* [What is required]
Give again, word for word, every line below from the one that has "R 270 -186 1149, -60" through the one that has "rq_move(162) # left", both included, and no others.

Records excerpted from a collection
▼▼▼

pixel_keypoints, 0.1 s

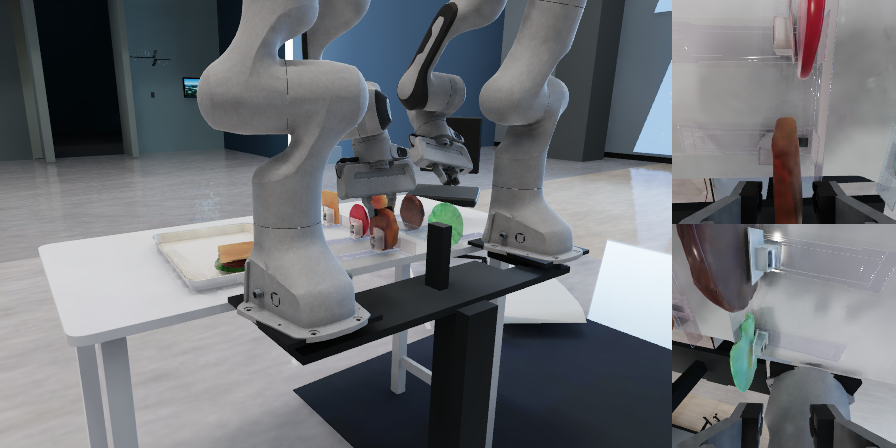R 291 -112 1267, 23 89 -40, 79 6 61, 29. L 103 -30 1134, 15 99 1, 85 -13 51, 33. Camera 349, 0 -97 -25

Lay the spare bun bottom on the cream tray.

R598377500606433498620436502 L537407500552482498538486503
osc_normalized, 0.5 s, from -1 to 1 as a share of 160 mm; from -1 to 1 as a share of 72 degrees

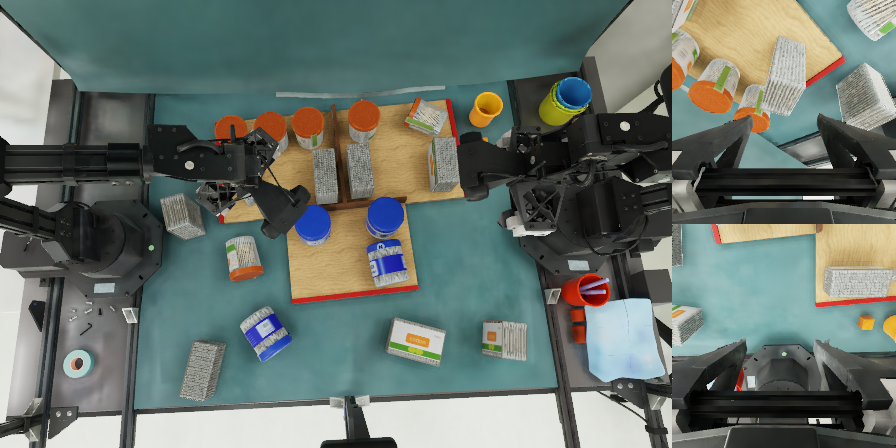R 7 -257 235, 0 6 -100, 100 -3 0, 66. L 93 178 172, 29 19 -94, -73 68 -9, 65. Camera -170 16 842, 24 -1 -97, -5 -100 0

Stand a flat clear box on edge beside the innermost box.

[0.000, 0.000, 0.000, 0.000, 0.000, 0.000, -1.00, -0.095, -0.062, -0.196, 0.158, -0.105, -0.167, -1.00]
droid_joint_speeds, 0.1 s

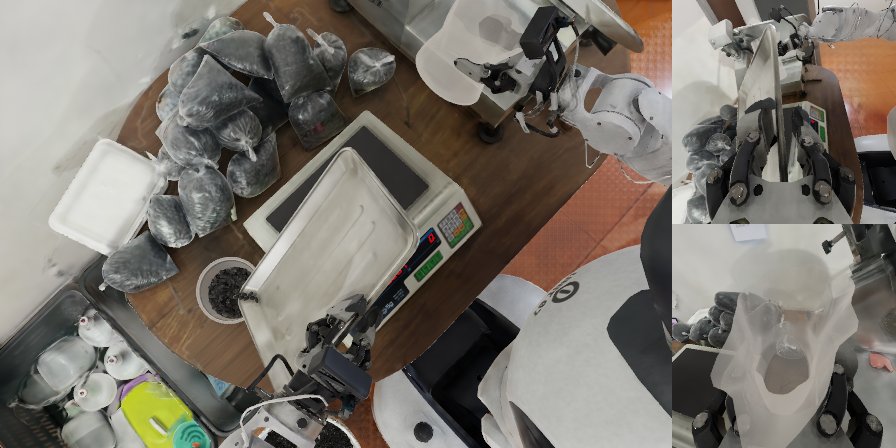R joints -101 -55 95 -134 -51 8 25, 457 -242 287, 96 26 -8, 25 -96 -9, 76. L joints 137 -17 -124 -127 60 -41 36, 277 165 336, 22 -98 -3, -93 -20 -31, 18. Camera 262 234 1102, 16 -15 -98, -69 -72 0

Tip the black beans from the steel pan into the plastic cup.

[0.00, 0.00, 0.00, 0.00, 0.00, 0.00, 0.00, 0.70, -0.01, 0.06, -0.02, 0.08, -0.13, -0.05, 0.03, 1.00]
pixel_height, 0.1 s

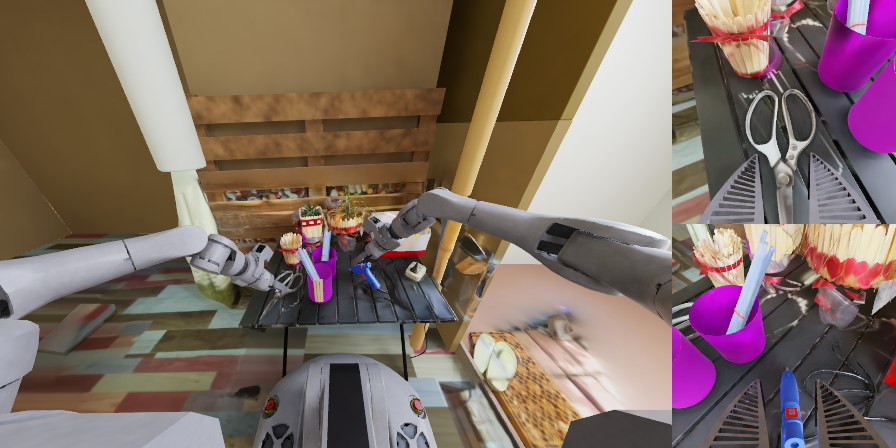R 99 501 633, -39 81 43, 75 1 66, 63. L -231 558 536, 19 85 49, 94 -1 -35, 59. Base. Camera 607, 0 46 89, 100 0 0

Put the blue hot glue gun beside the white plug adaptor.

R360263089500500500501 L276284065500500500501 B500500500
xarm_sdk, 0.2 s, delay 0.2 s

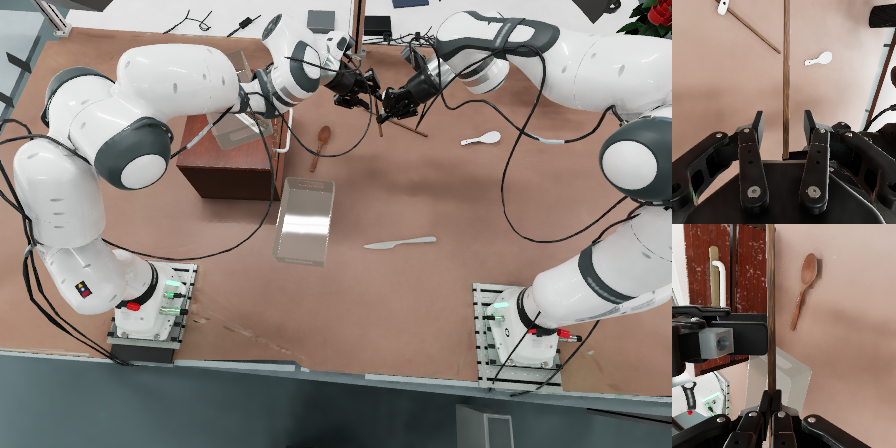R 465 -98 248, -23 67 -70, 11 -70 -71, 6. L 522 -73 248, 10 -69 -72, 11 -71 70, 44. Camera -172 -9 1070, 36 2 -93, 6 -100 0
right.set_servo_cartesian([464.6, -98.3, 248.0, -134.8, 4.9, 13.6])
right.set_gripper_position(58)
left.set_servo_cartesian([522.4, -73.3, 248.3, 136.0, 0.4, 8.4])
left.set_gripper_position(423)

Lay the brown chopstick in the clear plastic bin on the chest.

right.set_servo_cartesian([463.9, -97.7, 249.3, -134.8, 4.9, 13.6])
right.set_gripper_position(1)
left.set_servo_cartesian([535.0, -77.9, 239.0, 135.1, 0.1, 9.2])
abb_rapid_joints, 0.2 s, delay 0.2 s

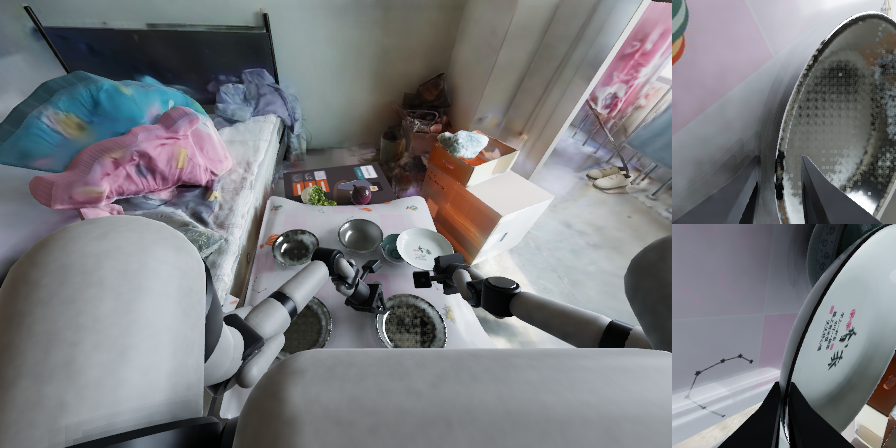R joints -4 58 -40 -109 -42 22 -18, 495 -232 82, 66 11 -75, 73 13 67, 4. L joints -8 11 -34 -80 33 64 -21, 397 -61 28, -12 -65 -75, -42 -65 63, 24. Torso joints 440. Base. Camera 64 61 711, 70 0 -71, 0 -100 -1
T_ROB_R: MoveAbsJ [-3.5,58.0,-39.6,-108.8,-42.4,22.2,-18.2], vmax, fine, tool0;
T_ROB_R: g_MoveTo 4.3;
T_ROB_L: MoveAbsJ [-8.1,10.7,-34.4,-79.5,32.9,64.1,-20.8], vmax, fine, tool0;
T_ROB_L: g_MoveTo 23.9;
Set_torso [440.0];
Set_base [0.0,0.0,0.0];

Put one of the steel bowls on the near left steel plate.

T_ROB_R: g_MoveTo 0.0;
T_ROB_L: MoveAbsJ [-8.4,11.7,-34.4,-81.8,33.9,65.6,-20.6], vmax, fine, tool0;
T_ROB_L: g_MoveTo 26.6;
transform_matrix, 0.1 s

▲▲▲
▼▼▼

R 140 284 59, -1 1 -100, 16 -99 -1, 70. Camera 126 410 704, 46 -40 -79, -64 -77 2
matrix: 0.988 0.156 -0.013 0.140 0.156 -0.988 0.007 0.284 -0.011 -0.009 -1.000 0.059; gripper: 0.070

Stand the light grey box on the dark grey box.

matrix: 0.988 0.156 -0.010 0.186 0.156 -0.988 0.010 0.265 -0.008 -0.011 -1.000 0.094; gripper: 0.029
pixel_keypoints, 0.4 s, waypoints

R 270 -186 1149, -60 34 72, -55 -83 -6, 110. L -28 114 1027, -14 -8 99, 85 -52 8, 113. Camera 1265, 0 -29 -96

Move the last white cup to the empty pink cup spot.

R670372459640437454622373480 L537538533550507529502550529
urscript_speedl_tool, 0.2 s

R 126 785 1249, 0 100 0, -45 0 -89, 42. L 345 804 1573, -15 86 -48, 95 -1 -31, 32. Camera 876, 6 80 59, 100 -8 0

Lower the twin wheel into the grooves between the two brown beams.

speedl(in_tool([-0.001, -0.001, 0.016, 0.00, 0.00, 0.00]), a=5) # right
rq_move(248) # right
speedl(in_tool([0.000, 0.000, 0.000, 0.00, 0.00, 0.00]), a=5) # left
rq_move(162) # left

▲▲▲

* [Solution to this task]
R 270 -186 1149, -60 34 72, -55 -83 -6, 110. L -28 114 1027, -14 -8 99, 85 -52 8, 113. Camera 1265, 0 -29 -96

Move the last white cup to the empty pink cup spot.

R670372459640437454622373480 L537538533550507529502550529
urscript_speedl_tool, 0.2 s

R 126 785 1249, 0 100 0, -45 0 -89, 42. L 345 804 1573, -15 86 -48, 95 -1 -31, 32. Camera 876, 6 80 59, 100 -8 0

Lower the twin wheel into the grooves between the two brown beams.

speedl(in_tool([-0.001, -0.001, 0.016, 0.00, 0.00, 0.00]), a=5) # right
rq_move(248) # right
speedl(in_tool([0.000, 0.000, 0.000, 0.00, 0.00, 0.00]), a=5) # left
rq_move(162) # left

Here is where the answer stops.